Isaac Marra
isaac.marra@jornaldebrasilia.com.br
Menos burocracia, mais tempo para analisar projetos, ousadia e criatividade para implementar novas alternativas de arrecadação. Maior disposição para estimular o setor produtivo, além de honrar os compromissos assumidos com servidores públicos. São essas as principais expectativas da bancada de oposição na Câmara Legislativa do DF em relação às ações do governo Rodrigo Rollemberg para este ano. Os parlamentares também esperam que a formulação dos projetos do Executivo atenda um mínimo necessário de clareza e redação correta.
A regularização fundiária é apontada pelos deputados Bispo Renato Andrade (PR), Wellington Luiz (PMDB) e Wasny de Roure (PT, foto) como uma das iniciativas do Executivo que podem contribuir para aumentar a receita sem usar o expediente do aumento de impostos, que será combatido a todo custo pelos parlamentares.
Para Andrade, o excesso de teoria e a falta de ações práticas podem fazer com que o governo perca a oportunidade de promover a regularização fundiária do Distrito Federal. Não apenas dos condomínios, mas também de importante parcela de imóveis em cidades consolidadas como Riacho Fundo II, São Sebastião e Paranoá. “Até hoje, Brasília continua o caos na questão fundiária. É muita teoria e pouca prática”, avalia.
Regularização
Segundo ele, o governo perde tempo ao não encaminhar projetos como o Plano de Preservação do Conjunto Urbanístico de Brasília (PPCUB) e Lei de Uso e Ocupação do Solo, que disciplinariam a ocupação de áreas importantes das regiões administrativas com reflexos substanciais na arrecadação tributária.

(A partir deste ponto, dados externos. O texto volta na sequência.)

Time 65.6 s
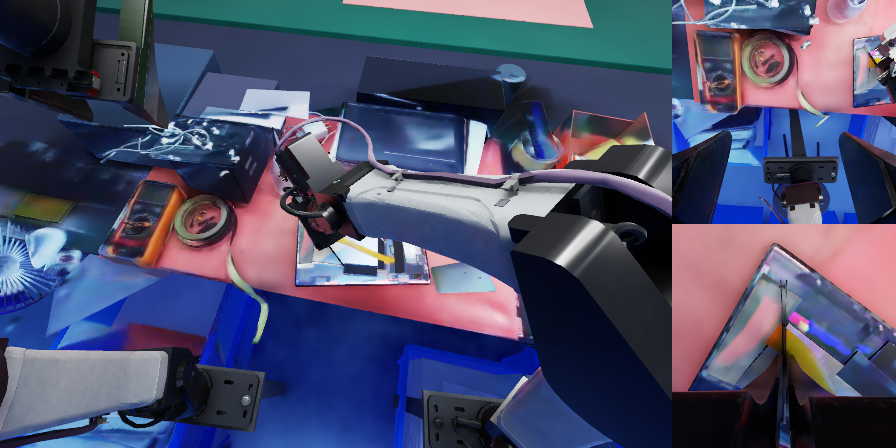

Na mesma linha defendida por Andrade, o peemedebista Wellington Luiz acredita que a regularização de imóveis produzirá extraordinário aumento de arrecadação. “O governo não pode, de forma alguma, abrir mão disso, mas a burocracia e a timidez, talvez os maiores pecados do governo em relação à regularização, o impedem de fazer aquilo que toda a sociedade espera”, analisa
Ações diferentes
Opinião semelhante tem o petista Wasny de Roure. Ele cita, por exemplo, a falta de uniformidade em relação à cobrança do uso das áreas de subsolo, presente em determinadas regiões administrativas e ausente em outras. Uma vez disciplinado, geraria receita extra aos cofres públicos. Além disso, o petista espera que o governo tenha mais atenção na utilização dos recursos disponibilizados pelo Governo Federal. “Gastar aquilo que temos disponibilidade é fácil, mas gastar o que tem disponibilidade no plano federal é difícil porque exige projetos, equipe técnica para a licitação e agilidade”, pondera.
Atenção aos servidores
Os deputados Wasny, Wellington Luiz e Bispo Renato também esperam que o governo cumpra integralmente, conforme acordado com a Câmara Legislativa, os compromissos assumidos com os servidores públicos, que esperam, para outubro desse ano, o pagamento da última parcela do reajuste concedido no governo Agnelo Queiroz (PT).
O Buriti condicionou a quitação do débito, o que deveria ter ocorrido em setembro do ano passado, à aprovação pela Câmara de um pacote de medidas que tratavam, basicamente, da venda de terrenos, do aumento de alíquotas de ICMS e ISS de produtos considerados supérfluos, de taxas de cartórios e de impostos como o de Transmissão de Bens Imóveis, entre outros.
Outra expectativa comum ao trio oposicionista é a apresentação da lista de imóveis dados como garantia ao empréstimo de R$ 1,2 bilhão feito pelo GDF ao Fundo Previdenciário. “Até hoje, ele ainda não disponibilizou os imóveis, mas o dinheiro está no caixa do governo”, reclama Andrade.
Entre os desafios para 2016, Wellington Luiz inclui a cobrança por investimentos em áreas essenciais. “Além de impedir aumento de impostos deveremos, ao mesmo tempo, cobrar do Executivo investimentos em Educação e Saúde, abandonadas ao longo de 2015”.